The Bangla word 'jumia' (often written as 'jhumia', particularly in English discourses), refers to cultivators engaged in a special form of hillside agriculture, while in the Chakma language – spoken by the Chakma people of Bangladesh's Chittagong Hill Tracts (CHT) and adjacent areas such as India's Tripura and Mizoram states – the word 'jumma' denotes an ethnic category. Both words derive from 'jum' (also written as 'jhum'), which is a vernacular term found in several related languages like Bangla, Assamese and Chakma, that refers to the aforementioned system of hillside agriculture, commonly known as 'shifting cultivation', which is practiced widely in the CHT, the Northeast of India and beyond. Historically, jum in the CHT was typically oriented towards subsistence, with some local varieties of dry rice as the main crops, which were invariably grown as part of a poly-cropping system that included other products such as vegetables, spices, flowers, cotton and sesame, with the last two items having been the main cash crops in the past. Jum also involved a rotational cycle of keeping used fields fallow, allowing natural regeneration of the land.
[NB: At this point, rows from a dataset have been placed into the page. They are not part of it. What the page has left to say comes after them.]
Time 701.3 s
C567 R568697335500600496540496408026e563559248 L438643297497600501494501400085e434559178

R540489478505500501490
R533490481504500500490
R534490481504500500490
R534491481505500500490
In the CHT, the nature, extent and context of jum underwent significant transformation in recent history, particularly since the 1960s. Over approximately the past fifty years, the feasibility and relative economic importance of jum declined quite sharply. However, despite this material decline, or perhaps because of it, jum and the jumia way of life acquired new symbolic significances among former jumias. Most remarkably, jum served as the linguistic and cultural foundation of a newly constructed identity, named Jumma, which emerged in the 1970s as a collective designation for the indigenous ethnic groups ('hill people') of the CHT. The original, literal meaning of the Chakma word 'jumma', like that of the related Bangla 'jumia', designated a jum cultivator. But in practice, Jumma acquired a whole new meaning, with clear political undertones as well as special cultural connotations, regardless of the current agricultural practices of the people it came to designate. Ethnically, its boundaries remained those of the older category of 'hill people', or 'Pahari' in Bangla, which had its roots in British colonial discourse.
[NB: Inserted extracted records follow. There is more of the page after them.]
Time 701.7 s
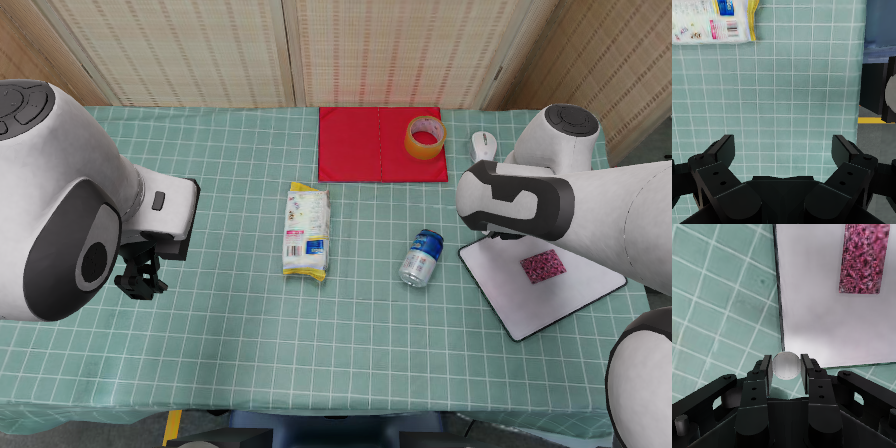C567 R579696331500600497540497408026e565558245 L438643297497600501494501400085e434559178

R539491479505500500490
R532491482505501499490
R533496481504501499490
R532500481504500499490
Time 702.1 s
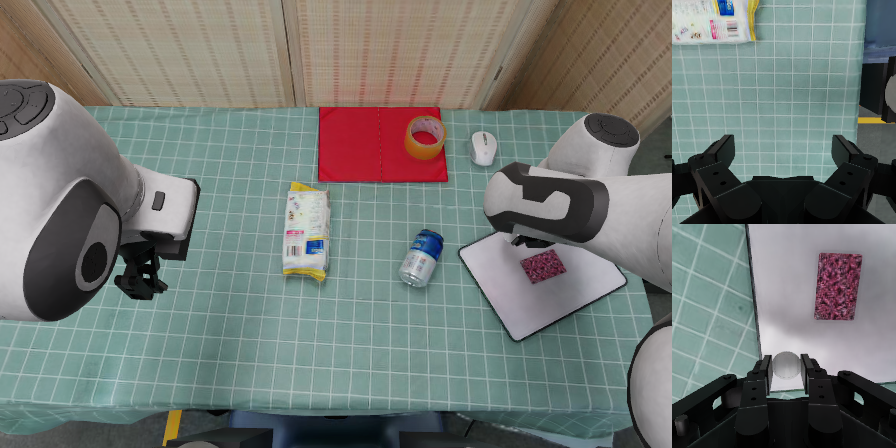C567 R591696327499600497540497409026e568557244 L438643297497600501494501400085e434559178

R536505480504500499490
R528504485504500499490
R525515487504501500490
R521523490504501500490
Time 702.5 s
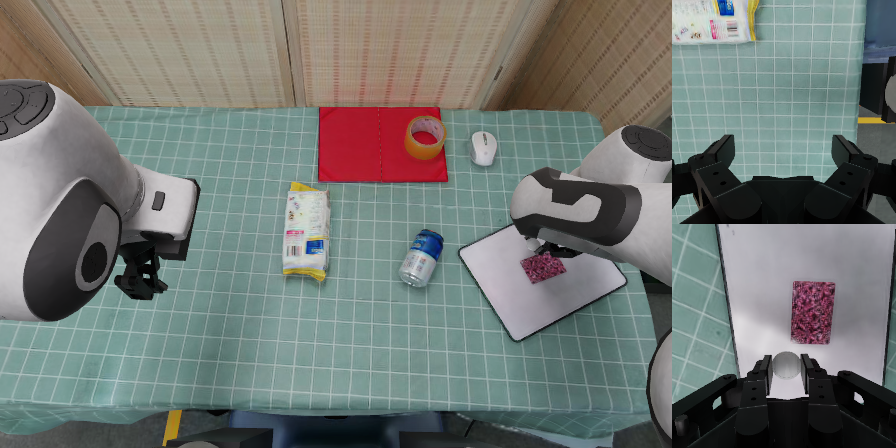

Against the backdrop outlined above, this article looks at the multiple layers and dimensions of the relations between jum and Jumma identity in the CHT. First, in broad outline, I trace the course of the political economy of jum in the CHT over the last three centuries, particularly since the region was brought under British colonial rule in the latter half of the 18th century. Second, I examine how the emergence of identities like 'hill people' and Jumma entailed a shift in ethnic boundaries, and how cultural features associated with jum, including food crops and culinary traditions, became markers of Jumma identity. And third, I explore the extent to which the proponents of Jumma identity represent the interests and aspirations of contemporary jum cultivators. I conclude by arguing that re-examining received notions relating to agricultural systems and communities such as jum and jumias, which are usually marginalised in the history of Southasia, is central to reclaiming their past and present.
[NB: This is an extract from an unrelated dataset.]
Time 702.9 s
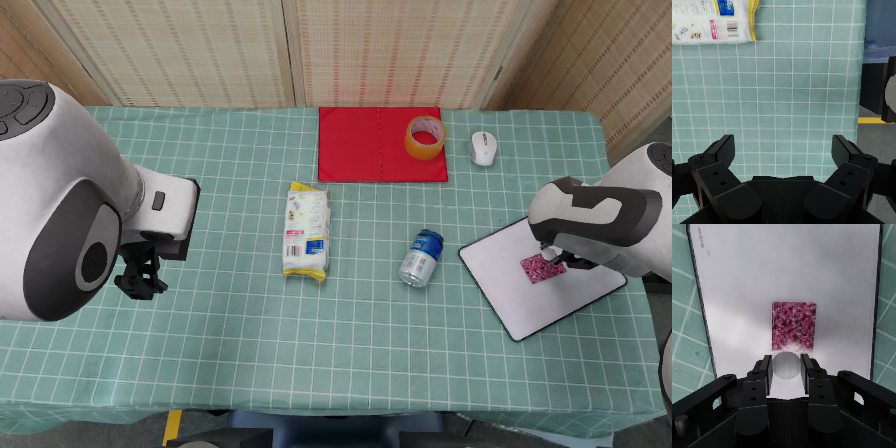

From Mughal cotton-country to British rule
The East India Company, which took direct control of many parts of Bengal soon after the Battle of Plassey in 1757, started governing Chittagong in 1761. During the preceding period of Mughal rule (1666-1760), the hills bordering the coastal plains of Chittagong came to be known as Kapas Mahal, or 'cotton (growing) area', as noted in various secondary accounts. However, the equation of the present day CHT with the Kapas Mahal, which is now a common tendency, may not be fully accurate: the territory that the British named CHT, with clearly demarcated boundaries as a newly created district, came into existence only in 1860, whereas Kapas Mahal did not necessarily constitute a well-demarcated administrative area and may have included places that are outside the current boundaries of the CHT but within the boundaries of present day Chittagong District. Be that as it may, it is important to note that during or even before the period of Mughal rule in Chittagong, there was no direct rule by any state-level political authority in the adjoining hill tracts, although the kingdoms of Tripura and Arakan, not to mention the Mughals themselves, exerted varying degrees of influence at various times and places of the area that would later become the CHT. During the period of Mughal ascendancy in the region, semi-independent 'tribal' chiefs from the hill tracts paid tribute to Mughal authorities in the form of cotton grown in jum fields in exchange for the right to conduct trade and commerce with Mughal subjects living in the coastal plains. Under the East India Company, by 1791 this arrangement would soon take a more monetised form, thus rendering cotton tributes, and with it probably the name 'Kapas Mahal' as well, things of the past. In any case, it is possible that cotton's importance as a cash crop in the CHT decreased significantly as Bengal's textile industry declined and eventually collapsed under British rule, when newly imposed high tariffs and other barriers made it difficult for Indian textile products to enter the European markets.